図1 観測された最大偏差(下段数値、単位cm)とその起時(上段数値、1991年9月27日の時、分を示す)。実線は最大偏差の等値線、破線は起時の等値線

 従来防災計画に用いられている、風分布に宮崎の式を仮定したバロトロピックモデルを用いたシミュレーションを行った結果、a.高潮の大勢は再現できる事、b.3m規模の高潮でも抵抗係数は3.5×10-3で適当である事がわかった。一方、周防灘南岸や安芸灘で高潮の大きさや起時が観測値と一致しないことがわかった。それは風モデルの精度に問題がある事が原因と推定された。
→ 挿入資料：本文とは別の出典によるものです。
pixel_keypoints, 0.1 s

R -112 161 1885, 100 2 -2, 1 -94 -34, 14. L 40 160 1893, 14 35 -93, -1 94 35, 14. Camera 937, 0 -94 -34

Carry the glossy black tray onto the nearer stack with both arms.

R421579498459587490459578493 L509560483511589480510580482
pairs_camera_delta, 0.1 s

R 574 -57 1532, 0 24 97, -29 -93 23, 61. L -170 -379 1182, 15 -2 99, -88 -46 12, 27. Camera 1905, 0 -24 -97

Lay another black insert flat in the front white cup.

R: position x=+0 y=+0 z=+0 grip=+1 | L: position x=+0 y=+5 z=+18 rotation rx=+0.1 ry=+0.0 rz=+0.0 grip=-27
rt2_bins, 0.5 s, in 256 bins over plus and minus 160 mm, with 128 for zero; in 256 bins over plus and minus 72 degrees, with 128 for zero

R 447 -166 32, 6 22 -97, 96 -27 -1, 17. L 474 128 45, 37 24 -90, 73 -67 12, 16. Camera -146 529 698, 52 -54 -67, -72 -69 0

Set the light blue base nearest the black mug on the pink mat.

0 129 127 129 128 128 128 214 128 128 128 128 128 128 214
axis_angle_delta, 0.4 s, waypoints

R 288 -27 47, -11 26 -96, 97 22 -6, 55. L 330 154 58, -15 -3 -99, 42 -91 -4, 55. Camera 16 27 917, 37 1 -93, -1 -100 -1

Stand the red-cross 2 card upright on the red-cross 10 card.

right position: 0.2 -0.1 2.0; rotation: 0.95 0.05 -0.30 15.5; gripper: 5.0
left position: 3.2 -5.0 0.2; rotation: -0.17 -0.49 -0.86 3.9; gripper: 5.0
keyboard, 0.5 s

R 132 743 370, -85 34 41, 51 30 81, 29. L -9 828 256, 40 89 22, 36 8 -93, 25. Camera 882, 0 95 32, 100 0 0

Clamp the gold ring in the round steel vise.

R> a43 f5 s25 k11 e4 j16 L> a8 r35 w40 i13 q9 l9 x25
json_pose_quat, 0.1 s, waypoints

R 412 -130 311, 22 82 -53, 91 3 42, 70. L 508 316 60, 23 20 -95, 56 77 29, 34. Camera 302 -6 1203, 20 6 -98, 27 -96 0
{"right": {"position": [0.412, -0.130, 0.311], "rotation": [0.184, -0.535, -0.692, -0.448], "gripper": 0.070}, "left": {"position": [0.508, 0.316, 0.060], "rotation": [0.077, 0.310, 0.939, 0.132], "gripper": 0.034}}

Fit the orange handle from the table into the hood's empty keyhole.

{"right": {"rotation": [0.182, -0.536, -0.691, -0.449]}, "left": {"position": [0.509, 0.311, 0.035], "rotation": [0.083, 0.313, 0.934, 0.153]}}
 台風内の風の構造を適切に表し得るモデルが存在しないことから、Schwab(1982)を拡張して潮位偏差を使って台風の中の風を推定する手法を開発した。推定した風を観測値と比較した結果、ほぼ妥当であることがわかった。宮崎の式と推定した風を比較すると、a.地形性の風の収束場が局地的に現れること、b.吹き返しの強い西風が存在したこと、c.時間的な風速の弱まり等が従来用いられている宮崎の式では表現できない事がわかった。例として図2に大分県高田におけるこの手法で推定された風、観測された風、及び宮崎の式による風を示す。20時頃に顕著な西風が推定されていることがわかる。

 風速が弱まった時点で、この海域に特有の固有振動が現れる。瀬戸内海西部の固有振動は過去に求められていなかったため、固有振動の周期及び振動分布を本研究の中で明らかにした。これらのモードのうち、400分周期の第2モード、242分周期の第3モード、周防灘での58分周期の振動パターンが台風19号の高潮時に顕著に現れた。特に第3モードは従来、広島湾で1/6日周潮として観測されていたものの実態を示すものと思われた。図3に第3モードの振動パターンを示す。安芸灘及び斎(いつき)灘に局在して顕著な振動が存在することがわかる。

図表図2 大分県高田での風速値推定結果。上段;風速値(●推定値、〇宮崎の式、×観測値)下段;風速ベクトル(実線推定値、破線宮崎の式、矢羽観測値) / 図3 瀬戸内海西部の固有振動第3モード。影を付した部分は無い部分と逆の極性を持つことを示す。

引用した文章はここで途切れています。